Biological Information Perl Script combat

Source: Internet
Author: User
Tags perl script


Index


1. Statistics of the length of Fasta, FA and FASTQ files, the number of reads in the statistics FASTQ, the individual reads length, the total length of reads, and the number of Fasta in the statistics Contig file, listing the name, the length of a single, and the total length.






























1. Statistics Fasta, FA and Fastq file length, statistics FASTQ reads number, single reads length, reads total length (mainly statistical total length, other under Linux is very simple implementation); Statistics Fasta number of files, listing names , a single length, and a total length.


Idea finishing: This is a typical progressive read file, take the field, calculate the length of the problem.

FASTQ Simple: Four line round, the solution is many, can read line by row, line-by-row matching, you can read two lines at a time, the output is small, single reads length, reads number, reads length sum, there is no other valuable information.

Fasta is slightly more complex: there is no regularity, because the sequence is cut into short, can only be read row by line, line by row, there is a problem, how to detect the end? (This is one of the biggest flaws of progressive reading, you can't manipulate the last time!!!) Therefore, you can only put the last time on the outside of the read loop, each time the output point is matching the title that place.


The code is as follows:


 
#!/usr/bin/perl
#Author:zxlee
#Function: compute the length of fastq or fasta, fa.
#usage: `perl script_name fastq/fasta/fa_file_name`, it will show the total length, also a detail file.

use strict;
use warnings;
my $infile = shift;  #give 1st default para to it, you can go on shift to get the 2st para
open IN, "<$infile" or die $!;
open OUT, ">./result_len.txt" or die $!;

our $total_len = 0;
our $seq_num = 0;
our $len;

if($infile =~ /fastq$/){
    while(<IN>){
        next if not /^@\S+/;
        my $seq = <IN>;  #your cannot use $_ here!!!
        chomp($seq);
        $seq_num += 1;
        $total_len += length($seq);
        print OUT "\nreads_len = $total_len\n" if $seq_num == 1;
    }
    print OUT "Total num of reads is $seq_num\n";
}
elsif($infile =~ /(fasta|fa)$/){ # easy way, not use "OR"
    my $chr_len = 0;
    while(<IN>){
        chomp;
        my $line = $_;
        if ($line =~ /^>(\S+)/){
            print OUT "$chr_len\n" if $chr_len != 0;
            print OUT "$1\t";
            $chr_len = 0;
        }else{
            $len = length($line) if $total_len == 0;
            $chr_len += length($line);
            $total_len += length($line);
        }
    }
    print OUT "$chr_len\n";
    print OUT "one line has $len\n";
}
print "The total length is $total_len\n";
close(IN);
close(OUT);


Biological Information Perl Script combat


Related Article

Contact Us

The content source of this page is from Internet, which doesn't represent Alibaba Cloud's opinion; products and services mentioned on that page don't have any relationship with Alibaba Cloud.
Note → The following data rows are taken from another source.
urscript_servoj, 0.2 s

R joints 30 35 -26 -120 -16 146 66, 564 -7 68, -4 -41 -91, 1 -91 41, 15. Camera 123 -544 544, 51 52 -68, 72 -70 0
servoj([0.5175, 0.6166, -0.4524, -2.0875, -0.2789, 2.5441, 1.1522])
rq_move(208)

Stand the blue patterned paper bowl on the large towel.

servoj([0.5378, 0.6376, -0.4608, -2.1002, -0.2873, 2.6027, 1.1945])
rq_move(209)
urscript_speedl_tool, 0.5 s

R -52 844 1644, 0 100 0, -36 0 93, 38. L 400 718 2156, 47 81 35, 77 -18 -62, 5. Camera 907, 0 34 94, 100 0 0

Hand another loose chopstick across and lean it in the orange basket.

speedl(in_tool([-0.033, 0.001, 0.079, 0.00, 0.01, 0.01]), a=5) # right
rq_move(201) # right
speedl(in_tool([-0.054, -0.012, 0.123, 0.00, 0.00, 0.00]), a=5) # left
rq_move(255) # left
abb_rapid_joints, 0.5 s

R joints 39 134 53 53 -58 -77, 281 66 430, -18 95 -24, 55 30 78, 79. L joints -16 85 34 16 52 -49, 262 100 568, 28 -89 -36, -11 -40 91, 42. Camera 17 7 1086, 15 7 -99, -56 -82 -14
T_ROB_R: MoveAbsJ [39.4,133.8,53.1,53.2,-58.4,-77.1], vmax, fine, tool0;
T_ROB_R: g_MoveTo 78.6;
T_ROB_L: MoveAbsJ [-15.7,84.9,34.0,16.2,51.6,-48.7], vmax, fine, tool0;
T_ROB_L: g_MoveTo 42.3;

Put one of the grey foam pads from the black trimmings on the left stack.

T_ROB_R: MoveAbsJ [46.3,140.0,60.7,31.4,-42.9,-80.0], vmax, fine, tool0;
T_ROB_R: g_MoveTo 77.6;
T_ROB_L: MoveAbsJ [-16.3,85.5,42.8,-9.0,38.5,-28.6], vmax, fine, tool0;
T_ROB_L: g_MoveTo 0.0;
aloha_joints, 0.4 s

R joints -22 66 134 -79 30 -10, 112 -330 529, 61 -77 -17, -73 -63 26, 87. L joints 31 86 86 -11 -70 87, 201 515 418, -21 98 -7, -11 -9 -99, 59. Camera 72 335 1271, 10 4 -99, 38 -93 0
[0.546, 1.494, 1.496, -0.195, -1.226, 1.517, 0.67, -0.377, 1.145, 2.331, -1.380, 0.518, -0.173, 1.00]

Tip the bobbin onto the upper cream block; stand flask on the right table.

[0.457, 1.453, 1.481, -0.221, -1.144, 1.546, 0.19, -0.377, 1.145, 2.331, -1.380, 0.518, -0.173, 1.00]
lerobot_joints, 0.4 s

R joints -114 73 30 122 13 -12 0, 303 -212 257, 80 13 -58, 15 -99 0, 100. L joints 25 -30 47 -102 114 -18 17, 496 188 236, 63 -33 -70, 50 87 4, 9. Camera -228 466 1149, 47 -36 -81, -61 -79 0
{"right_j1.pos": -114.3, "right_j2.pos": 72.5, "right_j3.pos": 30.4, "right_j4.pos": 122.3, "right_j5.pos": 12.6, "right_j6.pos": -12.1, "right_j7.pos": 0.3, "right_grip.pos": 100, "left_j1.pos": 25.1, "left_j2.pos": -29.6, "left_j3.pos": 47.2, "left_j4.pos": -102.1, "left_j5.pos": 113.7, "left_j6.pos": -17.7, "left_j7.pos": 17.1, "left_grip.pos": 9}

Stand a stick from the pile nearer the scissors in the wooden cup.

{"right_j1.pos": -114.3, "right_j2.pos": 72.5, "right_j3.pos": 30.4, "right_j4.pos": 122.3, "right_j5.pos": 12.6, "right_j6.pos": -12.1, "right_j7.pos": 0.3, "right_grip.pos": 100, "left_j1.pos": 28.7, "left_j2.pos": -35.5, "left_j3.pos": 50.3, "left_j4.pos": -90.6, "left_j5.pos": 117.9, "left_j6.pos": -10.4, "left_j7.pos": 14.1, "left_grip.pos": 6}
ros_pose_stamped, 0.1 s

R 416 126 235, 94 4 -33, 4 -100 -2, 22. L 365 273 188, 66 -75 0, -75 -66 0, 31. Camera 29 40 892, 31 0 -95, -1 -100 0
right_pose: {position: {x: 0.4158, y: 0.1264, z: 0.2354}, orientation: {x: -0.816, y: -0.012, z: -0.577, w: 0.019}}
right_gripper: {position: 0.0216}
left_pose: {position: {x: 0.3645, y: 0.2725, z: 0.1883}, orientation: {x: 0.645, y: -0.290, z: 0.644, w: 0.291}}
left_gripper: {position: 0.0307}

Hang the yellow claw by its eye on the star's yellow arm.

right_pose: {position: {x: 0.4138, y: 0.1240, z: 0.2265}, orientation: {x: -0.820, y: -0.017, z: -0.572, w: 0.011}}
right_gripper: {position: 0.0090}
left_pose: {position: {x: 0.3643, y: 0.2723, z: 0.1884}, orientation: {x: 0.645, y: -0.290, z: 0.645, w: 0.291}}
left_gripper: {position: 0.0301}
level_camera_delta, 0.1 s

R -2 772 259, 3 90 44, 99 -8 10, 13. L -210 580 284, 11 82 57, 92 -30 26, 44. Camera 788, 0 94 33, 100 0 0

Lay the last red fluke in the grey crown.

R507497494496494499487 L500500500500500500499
If the content of the page makes you feel confusing, please write us an email, we will handle the problem within 5 days after receiving your email.

If you find any instances of plagiarism from the community, please send an email to: info-contact@alibabacloud.com and provide relevant evidence. A staff member will contact you within 5 working days.

A Free Trial That Lets You Build Big!

Start building with 50+ products and up to 12 months usage for Elastic Compute Service

  • Sales Support

    1 on 1 presale consultation

  • After-Sales Support

    24/7 Technical Support 6 Free Tickets per Quarter Faster Response

  • Alibaba Cloud offers highly flexible support services tailored to meet your exact needs.